You may be surprised. My DS got a merit award increase just by asking if he was eligible for a NMF scholarship.

4 Likes

From what I have seen over the years is the scholarship GPA requirements are hard cutoffs (there is no rounding up).
One of the things that you must take into consideration is the fine print
Is the scholarship automatically renewable
Is it renewable for the same amount of money

@bgbg4us I have never seen a 3.67 count as a 4.0

If you look at the college board a 3.67 is a B+

Is there a GPA requirement or is keeping the scholarship based on satisfactory academic progress (remember being off by .03 could very well lose your D the scholarship).

1 Like

well, thanks for sharing that. Looks like A- doesn’t equal an A for the most part.

our past school district for 18 yrs didnt have the A-; i think that’s why everyone’s GPAs were so high. including my son’s!
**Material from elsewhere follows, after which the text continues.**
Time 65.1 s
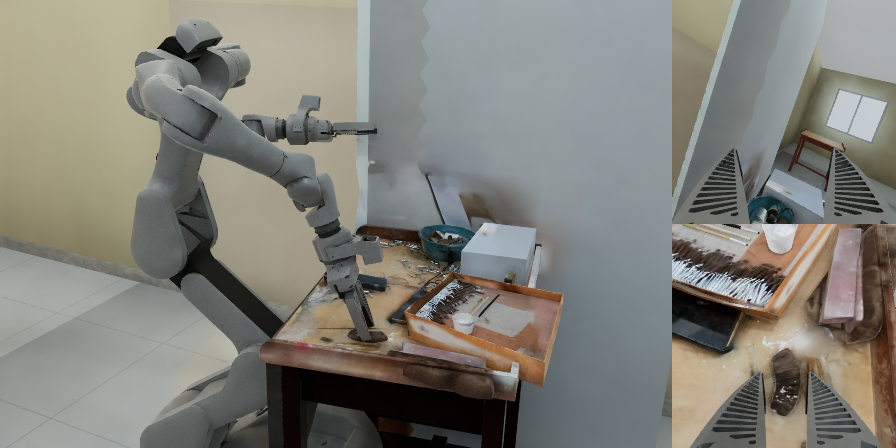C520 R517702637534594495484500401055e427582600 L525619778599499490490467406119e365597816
Seems doubtful. Our D has about the same GPA (and a 1520 SAT) and just got a $27k scholarship from this same school. Schools establish hard cutoffs usually on merit to preserve the sanity of admissions staff - so that they do not get caught up in negotiations on the topic with multiple parents. (Unlike need-based aid, which is given out by Financial Aid Offices, merit aid is awarded by admissions staff at nearly every school. Admissions is so swamped that schools do the best they can to keep them insulated from $ dialogs with parents…). Don’t mean to be discouraging, just trying to give you a reality based answer.

Financial aid would potentially give more money (in grant form) if your EFC (the measure they use for ability to pay) is low enough. But it would not be based on GPA if that makes sense.
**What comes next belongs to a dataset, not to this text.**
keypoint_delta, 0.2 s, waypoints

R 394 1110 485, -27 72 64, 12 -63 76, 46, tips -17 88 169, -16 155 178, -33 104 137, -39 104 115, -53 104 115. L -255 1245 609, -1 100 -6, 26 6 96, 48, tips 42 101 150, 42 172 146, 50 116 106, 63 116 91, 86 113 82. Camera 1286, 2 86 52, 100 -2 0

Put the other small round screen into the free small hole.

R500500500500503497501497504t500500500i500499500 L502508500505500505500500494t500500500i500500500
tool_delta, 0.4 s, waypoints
In our case, fortunately, she loved University of Arizona when we visited recently, and they gave her basically free tuition. (Your daughter’s GPA will recalculate as 4.0 in Arizona based on their methodology). That gives us a for sure option for regardless of how she does on offers from the various private schools she has applied to. But USF is definitely out of the running for us at this point.

3 Likes

I’m inclined to agree and from reading their site they make a point that the scholarship numbers are non negotiable or something to that effect. Thanks for the reply and best of luck to your daughters search, sounds like she will likely have some great choices.

1 Like

I would question why the NMF wasn’t awarded by the school up front.

Not saying one shouldn’t try. But I wouldn’t expect an increase from a brand name school.